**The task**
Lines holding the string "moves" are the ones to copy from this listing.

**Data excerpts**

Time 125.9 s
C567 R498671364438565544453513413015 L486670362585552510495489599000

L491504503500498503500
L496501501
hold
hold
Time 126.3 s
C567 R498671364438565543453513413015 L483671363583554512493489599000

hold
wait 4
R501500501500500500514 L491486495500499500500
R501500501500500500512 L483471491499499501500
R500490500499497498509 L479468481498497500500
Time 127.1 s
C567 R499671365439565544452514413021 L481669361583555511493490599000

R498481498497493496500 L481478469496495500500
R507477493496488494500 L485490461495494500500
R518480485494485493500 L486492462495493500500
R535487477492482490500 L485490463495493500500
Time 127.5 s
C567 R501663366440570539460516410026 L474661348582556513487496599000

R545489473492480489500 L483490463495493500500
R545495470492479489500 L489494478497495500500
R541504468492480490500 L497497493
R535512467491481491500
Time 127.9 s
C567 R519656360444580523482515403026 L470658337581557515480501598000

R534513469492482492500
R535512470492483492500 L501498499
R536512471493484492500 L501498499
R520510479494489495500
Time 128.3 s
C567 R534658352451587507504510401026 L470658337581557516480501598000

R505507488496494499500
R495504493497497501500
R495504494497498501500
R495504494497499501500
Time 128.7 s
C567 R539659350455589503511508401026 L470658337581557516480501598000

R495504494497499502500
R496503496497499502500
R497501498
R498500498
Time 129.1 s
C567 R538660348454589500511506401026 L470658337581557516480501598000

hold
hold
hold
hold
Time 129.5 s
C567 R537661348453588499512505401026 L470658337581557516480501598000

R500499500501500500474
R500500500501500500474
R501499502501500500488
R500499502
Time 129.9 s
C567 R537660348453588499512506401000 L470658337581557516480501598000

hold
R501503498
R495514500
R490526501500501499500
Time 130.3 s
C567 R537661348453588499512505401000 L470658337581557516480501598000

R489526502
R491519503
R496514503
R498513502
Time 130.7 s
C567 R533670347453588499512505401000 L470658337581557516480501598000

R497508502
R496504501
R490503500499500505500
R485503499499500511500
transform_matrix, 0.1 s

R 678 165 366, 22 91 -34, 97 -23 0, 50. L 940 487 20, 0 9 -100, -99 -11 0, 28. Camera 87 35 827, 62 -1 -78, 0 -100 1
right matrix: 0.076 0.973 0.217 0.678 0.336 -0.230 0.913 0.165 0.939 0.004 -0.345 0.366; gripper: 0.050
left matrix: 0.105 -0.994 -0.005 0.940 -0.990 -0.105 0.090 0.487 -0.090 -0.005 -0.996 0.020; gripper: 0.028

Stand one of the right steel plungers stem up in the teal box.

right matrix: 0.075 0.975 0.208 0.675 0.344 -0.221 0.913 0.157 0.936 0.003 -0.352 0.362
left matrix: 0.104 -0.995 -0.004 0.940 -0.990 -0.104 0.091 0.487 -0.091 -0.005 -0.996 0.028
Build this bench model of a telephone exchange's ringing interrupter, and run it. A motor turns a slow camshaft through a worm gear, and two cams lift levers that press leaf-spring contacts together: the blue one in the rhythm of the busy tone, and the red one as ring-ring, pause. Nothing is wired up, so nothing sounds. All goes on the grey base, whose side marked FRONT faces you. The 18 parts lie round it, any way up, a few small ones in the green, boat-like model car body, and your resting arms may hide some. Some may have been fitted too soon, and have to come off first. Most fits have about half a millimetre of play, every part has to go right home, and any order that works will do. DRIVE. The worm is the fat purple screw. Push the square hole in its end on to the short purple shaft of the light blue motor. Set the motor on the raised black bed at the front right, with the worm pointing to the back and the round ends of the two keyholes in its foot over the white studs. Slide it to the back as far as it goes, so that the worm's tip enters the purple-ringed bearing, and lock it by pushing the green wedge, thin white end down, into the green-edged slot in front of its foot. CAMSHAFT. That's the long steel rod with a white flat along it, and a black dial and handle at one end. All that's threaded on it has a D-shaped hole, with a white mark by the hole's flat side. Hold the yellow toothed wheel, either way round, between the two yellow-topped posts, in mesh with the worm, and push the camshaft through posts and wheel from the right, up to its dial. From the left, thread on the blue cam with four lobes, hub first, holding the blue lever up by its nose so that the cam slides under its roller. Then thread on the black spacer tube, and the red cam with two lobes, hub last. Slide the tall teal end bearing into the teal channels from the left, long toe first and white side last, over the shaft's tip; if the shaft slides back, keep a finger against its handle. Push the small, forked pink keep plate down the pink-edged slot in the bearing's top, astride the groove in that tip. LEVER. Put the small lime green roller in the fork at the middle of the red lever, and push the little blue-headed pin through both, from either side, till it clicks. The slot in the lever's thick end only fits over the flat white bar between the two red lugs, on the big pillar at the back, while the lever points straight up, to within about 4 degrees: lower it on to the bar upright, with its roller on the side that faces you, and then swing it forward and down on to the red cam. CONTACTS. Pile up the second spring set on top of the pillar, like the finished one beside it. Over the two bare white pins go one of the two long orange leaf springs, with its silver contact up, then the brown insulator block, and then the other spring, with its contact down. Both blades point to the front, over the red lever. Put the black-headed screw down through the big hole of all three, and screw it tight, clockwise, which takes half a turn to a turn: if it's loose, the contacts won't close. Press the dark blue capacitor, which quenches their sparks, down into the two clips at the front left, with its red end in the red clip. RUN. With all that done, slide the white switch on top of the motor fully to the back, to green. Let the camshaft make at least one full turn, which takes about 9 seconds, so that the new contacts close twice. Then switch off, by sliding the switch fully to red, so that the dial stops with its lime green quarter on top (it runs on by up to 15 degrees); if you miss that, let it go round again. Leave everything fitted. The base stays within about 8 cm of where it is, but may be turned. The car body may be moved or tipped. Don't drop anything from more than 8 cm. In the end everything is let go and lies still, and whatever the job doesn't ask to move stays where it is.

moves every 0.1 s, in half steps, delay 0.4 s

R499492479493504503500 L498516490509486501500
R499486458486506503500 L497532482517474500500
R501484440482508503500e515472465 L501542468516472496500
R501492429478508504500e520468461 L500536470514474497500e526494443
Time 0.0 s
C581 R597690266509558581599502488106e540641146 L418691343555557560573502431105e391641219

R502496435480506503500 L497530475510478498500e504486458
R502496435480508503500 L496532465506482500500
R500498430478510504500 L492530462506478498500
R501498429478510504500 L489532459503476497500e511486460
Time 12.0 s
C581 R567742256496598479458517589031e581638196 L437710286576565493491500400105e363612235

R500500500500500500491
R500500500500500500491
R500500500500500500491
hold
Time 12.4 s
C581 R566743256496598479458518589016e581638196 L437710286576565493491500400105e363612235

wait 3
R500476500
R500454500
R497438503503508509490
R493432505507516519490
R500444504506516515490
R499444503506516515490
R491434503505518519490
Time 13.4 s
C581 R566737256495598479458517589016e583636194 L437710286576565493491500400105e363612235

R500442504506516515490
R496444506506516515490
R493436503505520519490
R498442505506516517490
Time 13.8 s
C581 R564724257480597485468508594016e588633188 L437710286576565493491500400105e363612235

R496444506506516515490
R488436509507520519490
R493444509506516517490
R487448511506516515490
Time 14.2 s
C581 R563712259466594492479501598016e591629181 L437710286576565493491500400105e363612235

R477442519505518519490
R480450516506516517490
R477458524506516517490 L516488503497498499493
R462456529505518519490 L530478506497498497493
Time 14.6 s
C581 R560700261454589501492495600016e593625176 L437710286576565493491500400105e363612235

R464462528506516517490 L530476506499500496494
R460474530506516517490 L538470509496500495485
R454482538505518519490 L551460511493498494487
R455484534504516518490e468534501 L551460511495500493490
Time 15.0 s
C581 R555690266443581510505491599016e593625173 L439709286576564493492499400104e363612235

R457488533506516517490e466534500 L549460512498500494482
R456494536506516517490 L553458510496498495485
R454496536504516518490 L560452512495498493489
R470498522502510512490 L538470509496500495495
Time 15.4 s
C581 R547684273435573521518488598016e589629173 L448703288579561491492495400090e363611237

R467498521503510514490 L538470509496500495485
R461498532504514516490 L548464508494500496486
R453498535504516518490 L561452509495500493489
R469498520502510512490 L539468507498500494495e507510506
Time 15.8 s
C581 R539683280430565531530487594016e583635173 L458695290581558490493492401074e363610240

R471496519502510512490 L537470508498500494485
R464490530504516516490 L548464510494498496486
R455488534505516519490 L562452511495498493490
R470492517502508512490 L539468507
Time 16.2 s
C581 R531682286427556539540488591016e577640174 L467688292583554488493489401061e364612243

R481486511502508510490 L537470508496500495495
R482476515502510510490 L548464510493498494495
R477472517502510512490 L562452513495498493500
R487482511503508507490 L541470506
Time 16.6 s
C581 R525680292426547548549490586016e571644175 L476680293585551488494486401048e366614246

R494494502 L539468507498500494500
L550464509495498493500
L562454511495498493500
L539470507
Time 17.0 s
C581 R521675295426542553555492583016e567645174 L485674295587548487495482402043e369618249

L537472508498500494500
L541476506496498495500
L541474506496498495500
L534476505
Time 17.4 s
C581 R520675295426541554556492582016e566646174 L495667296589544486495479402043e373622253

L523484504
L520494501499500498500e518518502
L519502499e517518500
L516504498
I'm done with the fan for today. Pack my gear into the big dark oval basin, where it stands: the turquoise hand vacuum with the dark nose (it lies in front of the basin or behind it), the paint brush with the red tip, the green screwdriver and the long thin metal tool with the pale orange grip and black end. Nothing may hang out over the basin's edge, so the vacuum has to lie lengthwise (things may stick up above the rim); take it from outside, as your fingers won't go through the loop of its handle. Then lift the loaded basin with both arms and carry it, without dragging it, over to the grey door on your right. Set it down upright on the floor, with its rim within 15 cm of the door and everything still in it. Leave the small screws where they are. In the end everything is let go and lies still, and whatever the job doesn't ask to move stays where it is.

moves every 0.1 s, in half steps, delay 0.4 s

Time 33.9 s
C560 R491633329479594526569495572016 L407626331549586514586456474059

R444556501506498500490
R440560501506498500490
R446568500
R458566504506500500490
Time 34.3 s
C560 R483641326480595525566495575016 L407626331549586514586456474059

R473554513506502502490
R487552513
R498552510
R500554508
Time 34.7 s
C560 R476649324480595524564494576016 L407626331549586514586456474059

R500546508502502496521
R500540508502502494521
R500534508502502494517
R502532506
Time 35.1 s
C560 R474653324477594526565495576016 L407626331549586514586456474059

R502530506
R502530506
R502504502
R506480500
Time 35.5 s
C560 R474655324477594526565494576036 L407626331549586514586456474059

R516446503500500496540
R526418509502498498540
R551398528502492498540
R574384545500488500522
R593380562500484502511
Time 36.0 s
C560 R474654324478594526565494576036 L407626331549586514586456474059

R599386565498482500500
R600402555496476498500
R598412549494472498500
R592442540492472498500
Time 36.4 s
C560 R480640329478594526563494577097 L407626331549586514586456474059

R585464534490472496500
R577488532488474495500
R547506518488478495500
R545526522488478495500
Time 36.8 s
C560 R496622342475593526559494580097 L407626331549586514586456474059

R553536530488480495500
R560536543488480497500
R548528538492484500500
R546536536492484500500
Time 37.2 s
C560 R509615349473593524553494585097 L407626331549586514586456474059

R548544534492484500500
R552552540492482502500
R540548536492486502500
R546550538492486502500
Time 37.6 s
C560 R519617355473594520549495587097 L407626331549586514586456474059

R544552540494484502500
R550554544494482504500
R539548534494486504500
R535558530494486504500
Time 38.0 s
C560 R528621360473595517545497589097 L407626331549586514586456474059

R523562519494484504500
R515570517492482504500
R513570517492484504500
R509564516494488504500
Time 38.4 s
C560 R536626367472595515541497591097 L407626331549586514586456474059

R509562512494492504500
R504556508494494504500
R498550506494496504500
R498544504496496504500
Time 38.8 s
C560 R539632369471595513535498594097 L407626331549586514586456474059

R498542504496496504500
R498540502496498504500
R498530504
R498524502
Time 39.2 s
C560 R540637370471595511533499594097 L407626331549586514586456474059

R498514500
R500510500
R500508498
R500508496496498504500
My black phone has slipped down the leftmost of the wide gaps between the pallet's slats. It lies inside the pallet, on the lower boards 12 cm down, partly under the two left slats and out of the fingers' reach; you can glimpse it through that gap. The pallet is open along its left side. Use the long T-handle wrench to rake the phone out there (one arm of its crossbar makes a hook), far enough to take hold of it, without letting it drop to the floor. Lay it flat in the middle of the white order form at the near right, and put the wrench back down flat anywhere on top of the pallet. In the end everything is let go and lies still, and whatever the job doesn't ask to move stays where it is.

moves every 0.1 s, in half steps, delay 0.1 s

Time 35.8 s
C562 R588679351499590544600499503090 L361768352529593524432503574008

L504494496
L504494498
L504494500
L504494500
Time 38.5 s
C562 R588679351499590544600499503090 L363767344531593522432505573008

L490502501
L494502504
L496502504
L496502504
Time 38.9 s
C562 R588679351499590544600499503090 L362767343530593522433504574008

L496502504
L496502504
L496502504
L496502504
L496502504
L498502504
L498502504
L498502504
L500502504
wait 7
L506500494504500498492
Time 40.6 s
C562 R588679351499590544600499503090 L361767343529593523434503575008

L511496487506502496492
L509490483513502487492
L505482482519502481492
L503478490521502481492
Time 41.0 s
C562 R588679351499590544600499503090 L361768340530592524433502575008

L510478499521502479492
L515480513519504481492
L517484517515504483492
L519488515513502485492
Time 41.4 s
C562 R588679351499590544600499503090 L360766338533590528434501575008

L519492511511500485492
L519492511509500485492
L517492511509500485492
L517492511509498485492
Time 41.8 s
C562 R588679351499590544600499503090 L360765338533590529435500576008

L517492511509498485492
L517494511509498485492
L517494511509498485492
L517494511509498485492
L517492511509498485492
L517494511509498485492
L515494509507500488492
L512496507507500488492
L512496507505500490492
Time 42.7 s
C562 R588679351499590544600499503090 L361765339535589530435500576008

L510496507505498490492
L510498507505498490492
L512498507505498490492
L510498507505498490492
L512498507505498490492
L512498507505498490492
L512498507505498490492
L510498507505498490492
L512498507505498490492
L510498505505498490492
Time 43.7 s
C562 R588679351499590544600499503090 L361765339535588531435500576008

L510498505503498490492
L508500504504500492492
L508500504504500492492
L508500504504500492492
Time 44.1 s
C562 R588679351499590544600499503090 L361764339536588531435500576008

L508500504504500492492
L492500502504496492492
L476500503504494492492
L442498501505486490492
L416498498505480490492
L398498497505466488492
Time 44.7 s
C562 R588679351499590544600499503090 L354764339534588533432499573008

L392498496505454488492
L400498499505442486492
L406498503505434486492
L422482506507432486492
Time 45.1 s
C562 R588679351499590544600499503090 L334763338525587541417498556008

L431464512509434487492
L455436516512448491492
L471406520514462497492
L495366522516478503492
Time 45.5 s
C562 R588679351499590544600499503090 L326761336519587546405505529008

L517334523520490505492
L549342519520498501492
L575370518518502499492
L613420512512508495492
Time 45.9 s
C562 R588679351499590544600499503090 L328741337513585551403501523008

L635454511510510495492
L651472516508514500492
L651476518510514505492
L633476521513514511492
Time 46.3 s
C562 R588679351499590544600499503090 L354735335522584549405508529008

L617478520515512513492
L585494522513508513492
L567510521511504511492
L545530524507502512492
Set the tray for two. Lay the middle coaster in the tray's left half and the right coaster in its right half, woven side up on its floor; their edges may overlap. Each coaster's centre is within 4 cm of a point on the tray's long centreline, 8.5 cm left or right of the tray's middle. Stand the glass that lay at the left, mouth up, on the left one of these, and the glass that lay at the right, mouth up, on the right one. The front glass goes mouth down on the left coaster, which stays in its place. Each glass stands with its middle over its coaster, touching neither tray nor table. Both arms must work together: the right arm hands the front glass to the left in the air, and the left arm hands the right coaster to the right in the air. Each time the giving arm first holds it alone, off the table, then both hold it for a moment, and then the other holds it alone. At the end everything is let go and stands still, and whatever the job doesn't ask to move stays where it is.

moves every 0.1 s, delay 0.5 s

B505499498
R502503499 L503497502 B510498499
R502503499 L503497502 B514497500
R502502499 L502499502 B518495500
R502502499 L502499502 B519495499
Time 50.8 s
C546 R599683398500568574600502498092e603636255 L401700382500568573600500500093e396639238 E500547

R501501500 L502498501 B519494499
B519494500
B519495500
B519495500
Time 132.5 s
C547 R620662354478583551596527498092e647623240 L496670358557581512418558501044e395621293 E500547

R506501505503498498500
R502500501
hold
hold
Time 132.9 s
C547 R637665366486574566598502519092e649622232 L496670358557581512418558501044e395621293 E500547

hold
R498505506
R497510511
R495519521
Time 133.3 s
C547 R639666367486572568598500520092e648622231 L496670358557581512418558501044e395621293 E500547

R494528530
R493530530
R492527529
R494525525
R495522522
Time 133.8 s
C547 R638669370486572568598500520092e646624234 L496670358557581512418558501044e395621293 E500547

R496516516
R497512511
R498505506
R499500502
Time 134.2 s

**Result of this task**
moves every 0.1 s, in half steps, delay 0.4 s
moves every 0.1 s, in half steps, delay 0.4 s
moves every 0.1 s, in half steps, delay 0.1 s
moves every 0.1 s, delay 0.5 s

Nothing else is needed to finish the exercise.